Simply adding colorful plots that Anki does not already have will encourage studying. I have found several potential measures of psychology as well.

The goal of teaching is almost as easy to guarantee because analyzing the data requires delving into the learning process. This goal may actually be the most impactful.

Project will advise user on how to optimize their studying by comparing what actually happened with what would have happened if they had done something different, according to a machine learning model. Effects will be illustrated using Partial Dependence Plots and ICE[1].

To help user conduct experiments, project will compare one part of time series with another or progress on one set of cards with another. User may have to use another tool like Open Humans.

Confounders and Artifacts of Procedure

Any decent skill test will detect when subject is severely sick. For a test to be useful for optimization and experimentation, it must detect more subtle patterns. Statistical tests detect plenty of patterns in my data that are both subtle enough and clearly not generated by the same process as the rest of the data. Unfortunately, those patterns could easily be artifacts of the analysis or of the test taking process. Including all available variables that should NOT correlate with target in a machine learning model and then using resulting residual errors as the final test results should help, but not all variables that cause artifacts are available.

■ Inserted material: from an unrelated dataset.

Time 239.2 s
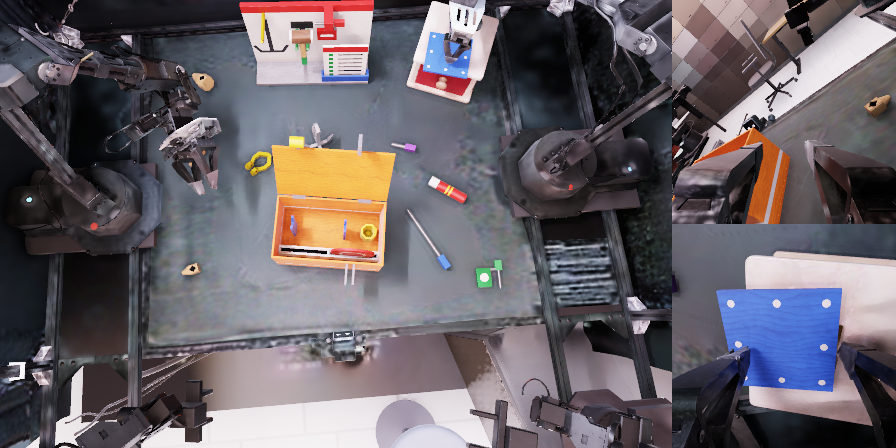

Some of the artifacts will differ between tests so comparing results from multiple tests may result in a single decent time series strongly dependent on skill. If these solutions are not enough, one of the tests may correlate and generalize to an established validated cognitive test. That would still allow experimentation on and optimization of a skill, but through a cognitive ability.

Cognitive Health Test

Everyone should track their cognitive ability as much as health-conscious people track their heartrate and exercise. Formal cognitive testing takes too much time and effect on daily life of the specific thing the cognitive test tests is often questioned. Skill trainers and testers like typing tutors have neither problem but do not necessarily generalize to cognition and health. Even if a skill test is useful for optimizing the skill, things like dependence on psychological factors may not make it a good cognitive test. The skill test must correlate with validated cognitive tests or obviously important health things. Wozniak of supermemo has found correlation between sleep and flash card skill.

References

  1. Visualizing ML Models with LIME · UC Business Analytics R Programming Guide (uc-r.github.io)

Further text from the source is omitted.